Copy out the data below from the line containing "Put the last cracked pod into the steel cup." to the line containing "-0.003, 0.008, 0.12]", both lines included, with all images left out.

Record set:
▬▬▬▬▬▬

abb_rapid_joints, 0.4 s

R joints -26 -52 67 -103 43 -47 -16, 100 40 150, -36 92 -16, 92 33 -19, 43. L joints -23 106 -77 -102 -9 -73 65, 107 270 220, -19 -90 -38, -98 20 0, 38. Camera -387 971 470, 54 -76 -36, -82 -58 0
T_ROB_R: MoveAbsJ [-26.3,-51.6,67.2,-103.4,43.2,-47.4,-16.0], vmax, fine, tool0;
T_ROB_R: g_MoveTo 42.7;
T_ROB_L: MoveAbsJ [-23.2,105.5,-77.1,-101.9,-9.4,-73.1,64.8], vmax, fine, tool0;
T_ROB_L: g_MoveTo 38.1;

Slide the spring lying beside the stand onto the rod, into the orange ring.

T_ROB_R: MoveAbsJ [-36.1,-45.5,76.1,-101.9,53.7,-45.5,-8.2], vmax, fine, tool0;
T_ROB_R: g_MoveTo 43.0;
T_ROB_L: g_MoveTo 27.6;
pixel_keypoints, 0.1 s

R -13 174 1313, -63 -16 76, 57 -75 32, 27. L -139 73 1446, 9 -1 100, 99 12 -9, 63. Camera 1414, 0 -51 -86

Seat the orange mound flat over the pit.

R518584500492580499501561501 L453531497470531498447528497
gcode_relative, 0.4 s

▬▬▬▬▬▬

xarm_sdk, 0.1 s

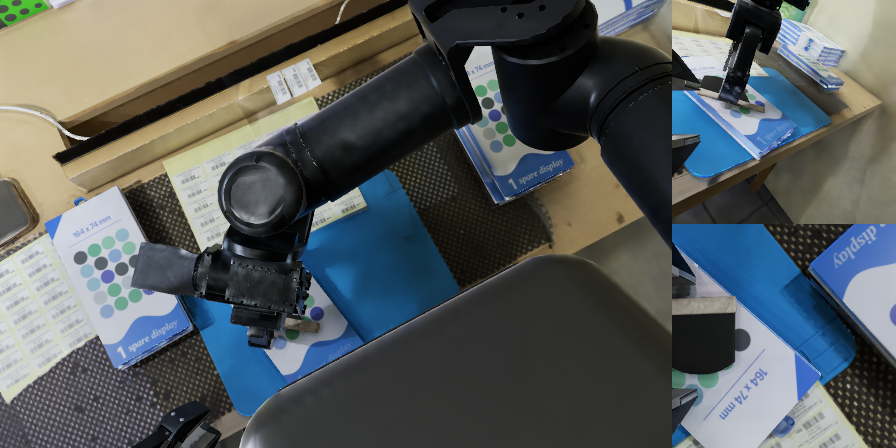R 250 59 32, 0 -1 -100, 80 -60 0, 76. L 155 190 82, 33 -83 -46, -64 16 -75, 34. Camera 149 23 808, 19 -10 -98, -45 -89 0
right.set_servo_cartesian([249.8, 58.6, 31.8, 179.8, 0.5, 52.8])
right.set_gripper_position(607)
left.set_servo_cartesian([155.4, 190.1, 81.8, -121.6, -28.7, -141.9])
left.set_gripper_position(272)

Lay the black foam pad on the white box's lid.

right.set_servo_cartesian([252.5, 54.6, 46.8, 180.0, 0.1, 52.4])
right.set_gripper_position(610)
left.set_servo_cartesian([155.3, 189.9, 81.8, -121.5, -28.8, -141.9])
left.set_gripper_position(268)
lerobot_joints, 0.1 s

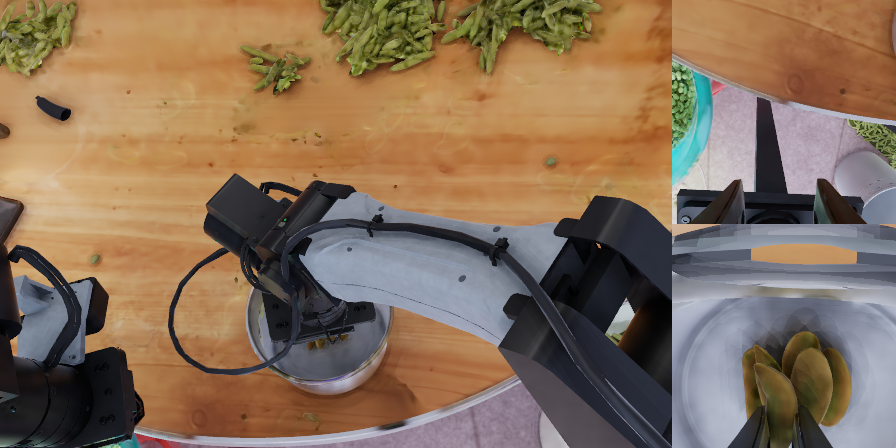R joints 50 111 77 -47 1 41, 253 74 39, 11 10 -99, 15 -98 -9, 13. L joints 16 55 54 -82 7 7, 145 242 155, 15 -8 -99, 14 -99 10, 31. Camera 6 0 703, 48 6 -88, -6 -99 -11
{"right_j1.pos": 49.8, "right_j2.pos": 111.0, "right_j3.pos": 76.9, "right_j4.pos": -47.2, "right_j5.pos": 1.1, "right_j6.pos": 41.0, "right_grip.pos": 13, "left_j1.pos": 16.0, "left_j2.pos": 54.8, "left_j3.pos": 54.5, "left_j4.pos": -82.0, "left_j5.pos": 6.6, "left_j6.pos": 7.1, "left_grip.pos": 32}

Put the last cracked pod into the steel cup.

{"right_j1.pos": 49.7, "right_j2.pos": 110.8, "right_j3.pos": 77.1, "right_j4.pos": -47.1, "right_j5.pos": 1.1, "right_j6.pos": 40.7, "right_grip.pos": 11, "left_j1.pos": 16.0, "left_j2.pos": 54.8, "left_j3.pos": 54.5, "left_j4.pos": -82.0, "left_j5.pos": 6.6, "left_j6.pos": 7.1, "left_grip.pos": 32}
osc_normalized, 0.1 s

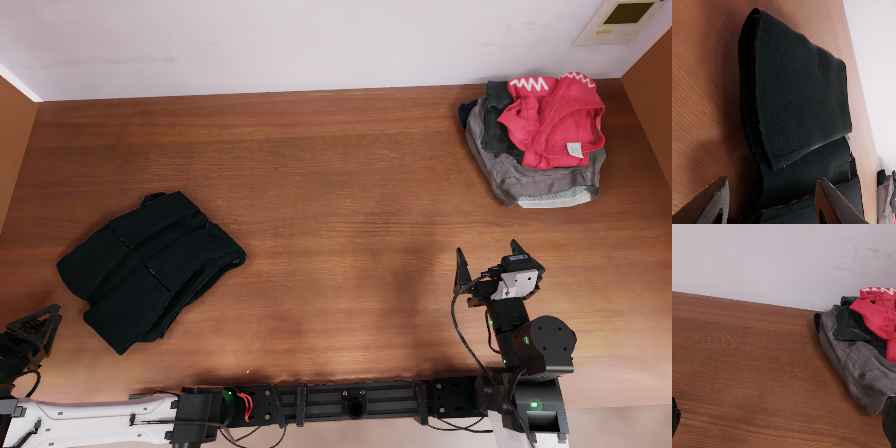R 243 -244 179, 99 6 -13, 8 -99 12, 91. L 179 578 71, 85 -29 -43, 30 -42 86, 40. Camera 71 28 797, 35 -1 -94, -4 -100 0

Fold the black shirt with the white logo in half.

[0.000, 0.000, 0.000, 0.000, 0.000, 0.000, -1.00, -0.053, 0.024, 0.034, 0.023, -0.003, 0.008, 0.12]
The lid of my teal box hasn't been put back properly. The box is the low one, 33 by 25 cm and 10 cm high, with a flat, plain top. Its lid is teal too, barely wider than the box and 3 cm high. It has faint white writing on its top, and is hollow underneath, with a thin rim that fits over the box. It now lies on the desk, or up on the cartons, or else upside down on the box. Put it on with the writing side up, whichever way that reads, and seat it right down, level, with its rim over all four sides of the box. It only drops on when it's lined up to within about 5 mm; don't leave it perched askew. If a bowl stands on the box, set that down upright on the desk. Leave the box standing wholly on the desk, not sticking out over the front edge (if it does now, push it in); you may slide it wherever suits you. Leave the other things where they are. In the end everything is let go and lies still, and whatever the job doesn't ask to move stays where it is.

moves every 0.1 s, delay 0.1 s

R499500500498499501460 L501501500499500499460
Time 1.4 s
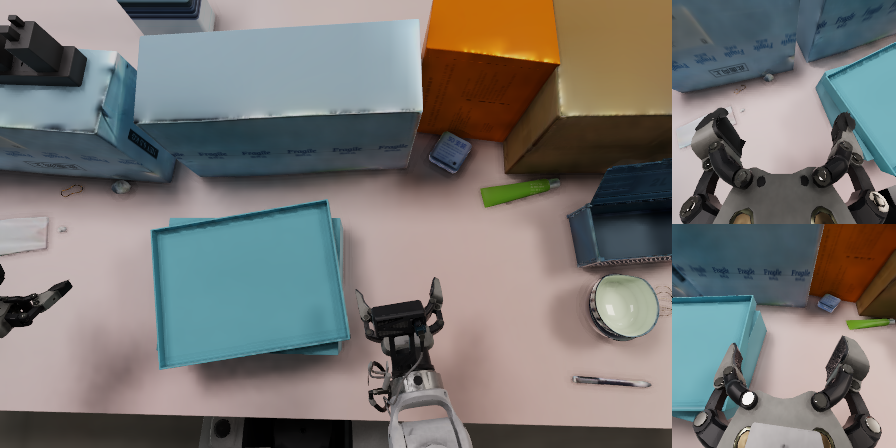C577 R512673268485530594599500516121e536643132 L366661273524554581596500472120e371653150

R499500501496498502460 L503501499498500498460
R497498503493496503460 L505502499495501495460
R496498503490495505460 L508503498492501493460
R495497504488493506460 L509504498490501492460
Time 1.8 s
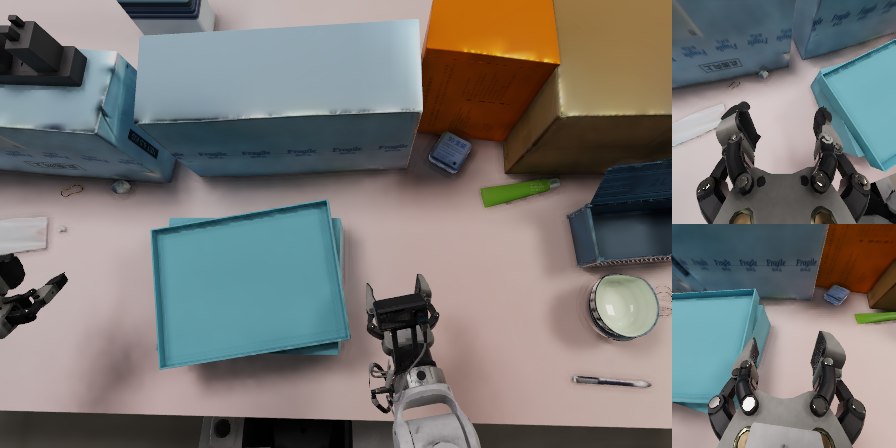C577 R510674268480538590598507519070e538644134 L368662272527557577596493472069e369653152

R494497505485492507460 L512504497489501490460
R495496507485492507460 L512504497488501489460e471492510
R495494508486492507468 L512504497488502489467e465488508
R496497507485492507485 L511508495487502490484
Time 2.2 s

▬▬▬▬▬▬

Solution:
Put the last cracked pod into the steel cup.

{"right_j1.pos": 49.7, "right_j2.pos": 110.8, "right_j3.pos": 77.1, "right_j4.pos": -47.1, "right_j5.pos": 1.1, "right_j6.pos": 40.7, "right_grip.pos": 11, "left_j1.pos": 16.0, "left_j2.pos": 54.8, "left_j3.pos": 54.5, "left_j4.pos": -82.0, "left_j5.pos": 6.6, "left_j6.pos": 7.1, "left_grip.pos": 32}
osc_normalized, 0.1 s

R 243 -244 179, 99 6 -13, 8 -99 12, 91. L 179 578 71, 85 -29 -43, 30 -42 86, 40. Camera 71 28 797, 35 -1 -94, -4 -100 0

Fold the black shirt with the white logo in half.

[0.000, 0.000, 0.000, 0.000, 0.000, 0.000, -1.00, -0.053, 0.024, 0.034, 0.023, -0.003, 0.008, 0.12]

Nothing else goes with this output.